Se inspira en la naturaleza, crea cosas naturales, sencillas, prácticas y cómodas. Le gusta la calidez en la forma y los colores. El mar, la puesta de sol, una playa… No tiene una técnica concreta o estilo definido, simplemente crea.

Solo la artesanía consigue distraerla. Su mundo se para y solo está ella, tranquila. Trabajar con las manos le da sentido a sus proyectos. Conecta con una parte de sí misma antes olvidada. Cree que es algo terapéutico, como leer, correr o dibujar.
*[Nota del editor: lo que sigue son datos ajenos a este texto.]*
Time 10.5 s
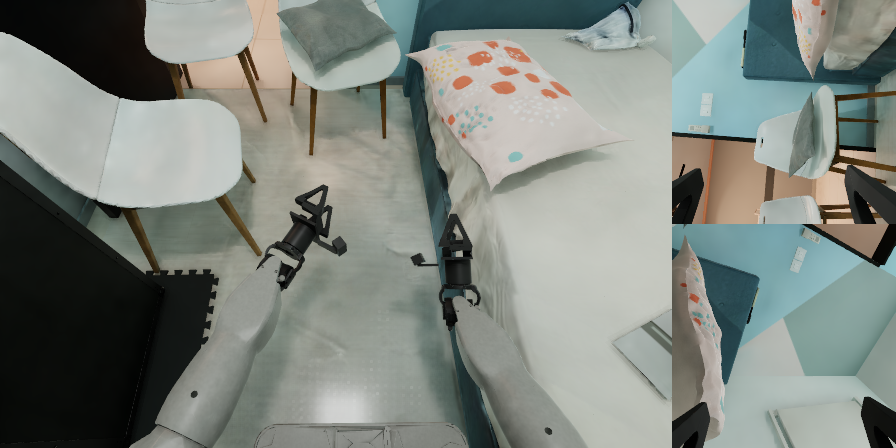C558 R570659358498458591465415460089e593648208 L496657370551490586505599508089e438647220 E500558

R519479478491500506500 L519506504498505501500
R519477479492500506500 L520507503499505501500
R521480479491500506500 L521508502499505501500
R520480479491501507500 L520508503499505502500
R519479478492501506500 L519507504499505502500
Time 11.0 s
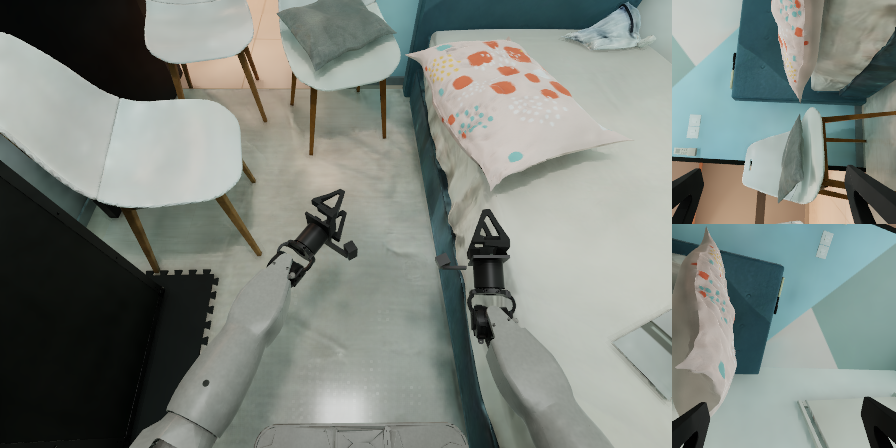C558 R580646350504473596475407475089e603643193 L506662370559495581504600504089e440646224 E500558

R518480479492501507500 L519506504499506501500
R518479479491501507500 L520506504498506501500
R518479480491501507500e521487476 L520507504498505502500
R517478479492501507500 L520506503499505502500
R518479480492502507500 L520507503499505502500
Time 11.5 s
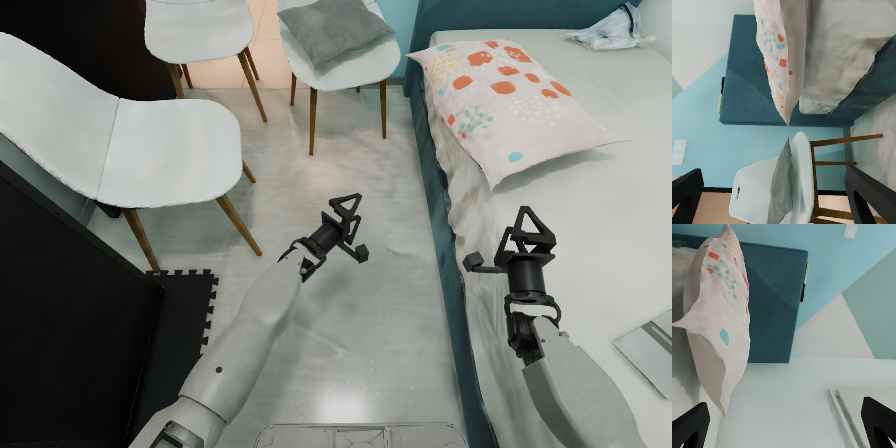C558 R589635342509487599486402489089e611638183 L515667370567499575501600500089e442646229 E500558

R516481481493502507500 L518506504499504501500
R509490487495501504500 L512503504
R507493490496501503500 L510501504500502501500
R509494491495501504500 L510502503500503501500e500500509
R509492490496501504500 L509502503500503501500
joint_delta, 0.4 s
Quiere terminar de decorar su casa, ahora trabaja en una mesa grande de hierro, madera y baldosas hidráulicas. No sabe cuál será el siguiente proyecto, pero habrá más.

No se plantea si es artesana, simplemente le gusta hacer sus proyectos. Es un trabajo, sobre todo, para ella. También puede hacer cosas para sus amigos o familiares, pero siempre gratis. Para ella no es una profesión, sino un trabajo atemporal.